Conflicts of interest abound not only in human affairs but also in the biological realm. Evolutionary conflict occurs over multiple scales of biological organization, from genetic outlawry within genomes, to sibling rivalry within nuclear families, to collective-action disputes within societies. However, achieving a general understanding of the dynamics and consequences of evolutionary conflict remains an outstanding challenge. Here, we show that a development of R. A. Fisher’s classic ‘geometric model’ of adaptation yields novel and surprising insights into the dynamics of evolutionary conflict and resulting maladaptation, including the discoveries that: (i) conflict can drive evolving traits arbitrarily far away from all parties’ optima and, indeed, if all mutations are equally likely then contested traits are more often than not driven outwith the zone of actual conflict (hyper-maladaptation); (ii) evolutionary conflicts drive persistent maladaptation of orthogonal, non-contested traits (para-maladaptation); and (iii) modular design greatly ameliorates conflict-driven maladaptation, thereby facilitating major transitions in individuality.

[New paper] Density-dependent dispersal promotes female-biased sex allocation in viscous populations

Chokechaipaisarn C & Gardner A (2022) Density-dependent dispersal promotes female-biased sex allocation in viscous populations. Biology Letters 18, 20220205.

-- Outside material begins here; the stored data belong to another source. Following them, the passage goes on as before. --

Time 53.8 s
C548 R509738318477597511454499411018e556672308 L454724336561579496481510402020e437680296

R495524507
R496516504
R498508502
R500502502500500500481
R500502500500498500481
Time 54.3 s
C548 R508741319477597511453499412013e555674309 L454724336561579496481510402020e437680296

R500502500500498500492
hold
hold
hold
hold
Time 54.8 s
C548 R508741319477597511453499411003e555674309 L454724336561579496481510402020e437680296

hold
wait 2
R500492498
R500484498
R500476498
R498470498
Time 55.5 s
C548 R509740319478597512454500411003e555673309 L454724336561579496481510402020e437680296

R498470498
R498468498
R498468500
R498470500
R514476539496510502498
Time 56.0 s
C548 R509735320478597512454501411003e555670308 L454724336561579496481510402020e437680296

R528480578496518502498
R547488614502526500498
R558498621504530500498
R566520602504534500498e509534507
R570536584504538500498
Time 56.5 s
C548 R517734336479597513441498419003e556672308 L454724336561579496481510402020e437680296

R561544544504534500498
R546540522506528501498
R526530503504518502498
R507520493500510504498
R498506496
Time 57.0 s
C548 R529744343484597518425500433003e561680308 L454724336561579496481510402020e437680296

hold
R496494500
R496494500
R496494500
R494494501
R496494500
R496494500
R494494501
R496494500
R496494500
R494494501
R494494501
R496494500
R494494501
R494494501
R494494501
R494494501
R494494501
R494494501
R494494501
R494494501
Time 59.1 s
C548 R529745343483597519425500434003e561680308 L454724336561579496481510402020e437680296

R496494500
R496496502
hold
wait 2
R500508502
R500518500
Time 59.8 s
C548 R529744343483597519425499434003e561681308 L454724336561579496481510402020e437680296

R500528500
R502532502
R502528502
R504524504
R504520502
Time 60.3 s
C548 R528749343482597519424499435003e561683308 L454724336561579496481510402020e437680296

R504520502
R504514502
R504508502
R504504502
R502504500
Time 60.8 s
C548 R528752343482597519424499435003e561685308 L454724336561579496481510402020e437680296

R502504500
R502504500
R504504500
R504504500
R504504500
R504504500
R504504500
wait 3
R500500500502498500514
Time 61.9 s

A surprising result emerging from the theory of sex allocation is that the optimal sex ratio is predicted to be completely independent of the rate of dispersal. This striking invariance result has stimulated a huge amount of theoretical and empirical attention in the social evolution literature. However, this sex-allocation invariant has been derived under the assumption that an individual’s dispersal behaviour is not modulated by population density. Here, we investigate how density-dependent dispersal shapes patterns of sex allocation in a viscous-population setting. Specifically, we find that if individuals are able to adjust their dispersal behaviour according to local population density, then they are favoured to do so, and this drives the evolution of female-biased sex allocation. This result obtains because, whereas under density-independent dispersal, population viscosity is associated not only with higher relatedness—which promotes female bias—but also with higher kin competition—which inhibits female bias—under density-dependent dispersal, the kin-competition consequences of a female-biased sex ratio are entirely abolished. We derive analytical results for the full range of group sizes and costs of dispersal, under haploid, diploid and haplodiploid modes of inheritance. These results show that population viscosity promotes female-biased sex ratios in the context of density-dependent dispersal.